XPS and AES peak linearity adjustments

Print Friendly, PDF & Email

This post is a compilation of some calibration tech tips that I have written over the years. The procedures listed below explain how to calibrate the following systems and units:

5600 and 5400 XPS systems, Double pass CMA XPS analyzers

Scanning Auger system, Auger analyzers

WARNING: Some of these procedures involve making adjustments in power supplies that have high voltage present. Always refer high voltage adjustments to personnel who have been properly trained in high voltage safety.

5600 and 5400 XPS systems pass energy and linearity procedure:

First, check the pass energy tracking:

Load a sample that has one side clean gold foil and the other side clean copper foil. Sputter the sample until there is no oxygen or carbon present.

Acquire a survey on clean gold from 90 to 80 eV; with low pass energy (5.85 for a 5600 or 8.95 for a 5400) at .025 eV per step.

Acquire another survey over the same range using higher pass energy (23.5 for a 5600 or 35.75 for a 5400) at .050 eV per step.

The 84.0 gold peaks should be in the same position. If not, adjust the pass energy tracking potentiometer and then reacquire the surveys. After a few iterations you should be able to get the peaks in both surveys to line up. It is not important where the energies are at this point, only that they are in the exact same position.

On 5600 systems the pass energy tracking potentiometer is located in the filter box that is connected under the SCA. CAUTION – The filter box has high voltage present. Refer adjustment to qualified personnel.

On 5400 systems adjust R36A on the pass energy board in the 80-360 SCA control in the card rack. This potentiometer is accessible from the front of the card rack without extending the pass energy card.

For older ESCA systems that use the 20-805, adjust P1 in the 20-805 – Caution, high voltage is present inside the 20-805! Refer adjustment to qualified personnel.

If you have a 20-810 digital analyzer control, adjust R81B4 on the pass energy card

Adjust the pass energy tracking potentiometer as needed to get the peaks lined up at both pass energies. The pass energy potentiometer will have a greater effect on the higher pass energy peak location.

After the pass energy tracking is correct- Use a low pass energy and acquire a multiplex on the Au 84.0 4f7 and the Cu 932.67 2p3 peaks.

Check the location of the Au 84.0 4f7 and Cu 932.67 2p3 peaks. The span between the peaks should be 848.67ev. If not, adjust the scale factor in the XPS Hardware Properties dialog box slightly, and re-acquire the multiplex. The scale factor has 4 decimal point resolution.

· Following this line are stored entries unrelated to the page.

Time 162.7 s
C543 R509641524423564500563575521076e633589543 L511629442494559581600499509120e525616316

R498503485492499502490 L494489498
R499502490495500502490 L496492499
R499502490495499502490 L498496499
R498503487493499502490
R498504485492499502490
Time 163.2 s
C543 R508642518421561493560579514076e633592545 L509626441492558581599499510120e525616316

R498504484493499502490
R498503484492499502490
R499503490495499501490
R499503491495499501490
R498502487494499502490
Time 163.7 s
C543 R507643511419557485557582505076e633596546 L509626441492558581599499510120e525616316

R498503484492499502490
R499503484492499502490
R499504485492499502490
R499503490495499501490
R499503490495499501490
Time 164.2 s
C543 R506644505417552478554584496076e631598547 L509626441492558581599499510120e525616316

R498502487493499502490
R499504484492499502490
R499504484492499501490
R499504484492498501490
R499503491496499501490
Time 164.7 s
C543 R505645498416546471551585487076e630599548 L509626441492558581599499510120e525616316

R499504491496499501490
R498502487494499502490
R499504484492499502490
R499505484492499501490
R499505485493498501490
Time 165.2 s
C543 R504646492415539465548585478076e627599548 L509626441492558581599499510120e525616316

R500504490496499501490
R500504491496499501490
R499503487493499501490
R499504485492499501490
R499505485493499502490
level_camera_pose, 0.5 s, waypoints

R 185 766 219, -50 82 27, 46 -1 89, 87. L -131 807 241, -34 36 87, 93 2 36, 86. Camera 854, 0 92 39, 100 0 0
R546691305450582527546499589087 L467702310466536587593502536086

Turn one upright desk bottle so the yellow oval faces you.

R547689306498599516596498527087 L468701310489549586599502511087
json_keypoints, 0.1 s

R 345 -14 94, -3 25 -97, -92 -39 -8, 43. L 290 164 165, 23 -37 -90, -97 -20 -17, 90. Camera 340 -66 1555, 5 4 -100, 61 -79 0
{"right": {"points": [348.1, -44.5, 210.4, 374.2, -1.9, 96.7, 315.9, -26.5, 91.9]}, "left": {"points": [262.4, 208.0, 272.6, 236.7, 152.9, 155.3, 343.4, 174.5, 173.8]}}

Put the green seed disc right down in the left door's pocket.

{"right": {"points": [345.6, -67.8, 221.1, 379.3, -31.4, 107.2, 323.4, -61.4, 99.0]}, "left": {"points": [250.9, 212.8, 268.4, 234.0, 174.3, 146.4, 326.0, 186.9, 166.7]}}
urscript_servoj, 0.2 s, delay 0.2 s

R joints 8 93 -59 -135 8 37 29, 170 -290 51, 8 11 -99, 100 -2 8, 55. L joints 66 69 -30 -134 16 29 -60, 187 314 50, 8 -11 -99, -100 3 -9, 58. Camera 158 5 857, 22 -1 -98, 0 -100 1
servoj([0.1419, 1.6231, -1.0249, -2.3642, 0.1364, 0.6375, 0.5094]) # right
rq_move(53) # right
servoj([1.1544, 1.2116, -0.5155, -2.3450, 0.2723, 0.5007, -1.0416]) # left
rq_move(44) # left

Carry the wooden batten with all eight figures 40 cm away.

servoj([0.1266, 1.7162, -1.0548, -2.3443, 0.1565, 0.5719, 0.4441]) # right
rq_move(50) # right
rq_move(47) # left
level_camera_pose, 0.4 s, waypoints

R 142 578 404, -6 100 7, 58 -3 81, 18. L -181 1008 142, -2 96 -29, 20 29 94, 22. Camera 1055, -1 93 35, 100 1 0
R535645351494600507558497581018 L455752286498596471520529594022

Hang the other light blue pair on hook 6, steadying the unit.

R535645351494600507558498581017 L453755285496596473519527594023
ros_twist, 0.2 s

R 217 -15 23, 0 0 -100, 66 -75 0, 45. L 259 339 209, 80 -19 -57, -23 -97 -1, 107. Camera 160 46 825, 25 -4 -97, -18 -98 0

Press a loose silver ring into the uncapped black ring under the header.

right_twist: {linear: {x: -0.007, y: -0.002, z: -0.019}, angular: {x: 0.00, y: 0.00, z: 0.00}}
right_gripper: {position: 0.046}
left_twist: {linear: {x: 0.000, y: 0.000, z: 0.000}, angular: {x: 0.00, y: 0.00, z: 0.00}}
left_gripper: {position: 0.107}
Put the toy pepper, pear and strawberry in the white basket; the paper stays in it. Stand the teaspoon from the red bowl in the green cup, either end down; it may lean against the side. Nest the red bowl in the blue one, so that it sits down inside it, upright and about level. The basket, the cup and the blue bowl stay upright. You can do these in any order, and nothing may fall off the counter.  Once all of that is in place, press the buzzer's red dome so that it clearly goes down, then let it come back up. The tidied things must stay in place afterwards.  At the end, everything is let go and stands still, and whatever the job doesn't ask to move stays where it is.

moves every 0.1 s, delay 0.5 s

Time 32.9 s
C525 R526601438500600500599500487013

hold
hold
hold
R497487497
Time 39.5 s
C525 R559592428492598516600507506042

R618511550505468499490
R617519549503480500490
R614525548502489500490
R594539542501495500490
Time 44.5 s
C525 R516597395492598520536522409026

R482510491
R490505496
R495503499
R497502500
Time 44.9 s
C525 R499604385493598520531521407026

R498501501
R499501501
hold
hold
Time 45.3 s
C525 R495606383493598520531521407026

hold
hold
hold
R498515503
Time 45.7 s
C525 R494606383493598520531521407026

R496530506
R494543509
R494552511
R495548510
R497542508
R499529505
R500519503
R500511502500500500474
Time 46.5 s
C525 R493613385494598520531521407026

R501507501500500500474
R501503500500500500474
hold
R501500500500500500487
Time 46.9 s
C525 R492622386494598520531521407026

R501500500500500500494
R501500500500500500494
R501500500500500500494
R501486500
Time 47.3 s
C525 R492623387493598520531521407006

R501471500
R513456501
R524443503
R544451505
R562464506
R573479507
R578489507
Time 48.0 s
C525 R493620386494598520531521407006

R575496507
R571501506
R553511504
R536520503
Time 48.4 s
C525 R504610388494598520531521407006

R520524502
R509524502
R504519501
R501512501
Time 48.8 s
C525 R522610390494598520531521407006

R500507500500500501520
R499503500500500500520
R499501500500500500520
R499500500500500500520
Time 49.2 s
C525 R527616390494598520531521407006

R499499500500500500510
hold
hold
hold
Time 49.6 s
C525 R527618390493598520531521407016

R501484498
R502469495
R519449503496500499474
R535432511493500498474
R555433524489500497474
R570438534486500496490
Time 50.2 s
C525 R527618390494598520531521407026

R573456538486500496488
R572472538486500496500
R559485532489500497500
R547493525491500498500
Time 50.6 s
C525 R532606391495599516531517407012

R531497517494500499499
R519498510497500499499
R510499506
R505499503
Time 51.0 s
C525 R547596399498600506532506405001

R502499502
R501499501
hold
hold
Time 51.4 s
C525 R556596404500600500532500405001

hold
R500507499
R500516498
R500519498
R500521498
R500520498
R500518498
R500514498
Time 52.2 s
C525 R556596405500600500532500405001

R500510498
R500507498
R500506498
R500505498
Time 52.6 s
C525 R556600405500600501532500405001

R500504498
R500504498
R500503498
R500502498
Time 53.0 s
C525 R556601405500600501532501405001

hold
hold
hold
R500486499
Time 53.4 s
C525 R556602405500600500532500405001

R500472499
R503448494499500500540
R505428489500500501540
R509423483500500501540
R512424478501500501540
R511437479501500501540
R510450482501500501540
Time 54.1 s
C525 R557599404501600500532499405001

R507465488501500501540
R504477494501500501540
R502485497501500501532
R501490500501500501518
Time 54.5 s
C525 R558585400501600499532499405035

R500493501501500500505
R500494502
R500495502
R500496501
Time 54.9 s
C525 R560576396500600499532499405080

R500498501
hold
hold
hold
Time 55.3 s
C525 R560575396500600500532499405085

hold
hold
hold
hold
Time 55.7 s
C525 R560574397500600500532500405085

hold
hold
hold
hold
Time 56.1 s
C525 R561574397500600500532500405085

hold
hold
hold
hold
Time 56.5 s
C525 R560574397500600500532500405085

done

Adjust the scale factor as necessary to get the correct span between the Au 84.0 4f7 and 932.67 Cu peaks. This may take several iterations. The scale factor has a greater effect on the Au 84.0 4f7 peak than the Cu 932.67 2p3 peak.

If you are still running with the original PHI software you will need to extend the retard board in the 80-360 or 80-365/6 control that is located in the card rack. Caution, high voltage is present on the Retard board! Refer adjustment to qualified personnel.

Adjust the Work Function in the XPS Hardware Properties dialog box so that both peaks are in the correct locations. The work function is a linear offset that affects the high and low energy peaks equally. Make a note of the scale factor for future reference.

xps-copper-gold-peaks

xps-copper-gold-peaks

 

AES energy calibration when using a 20-805 Analyzer Control

This procedure will calibrate the AES peak energies and 2 kV elastic peak crossover.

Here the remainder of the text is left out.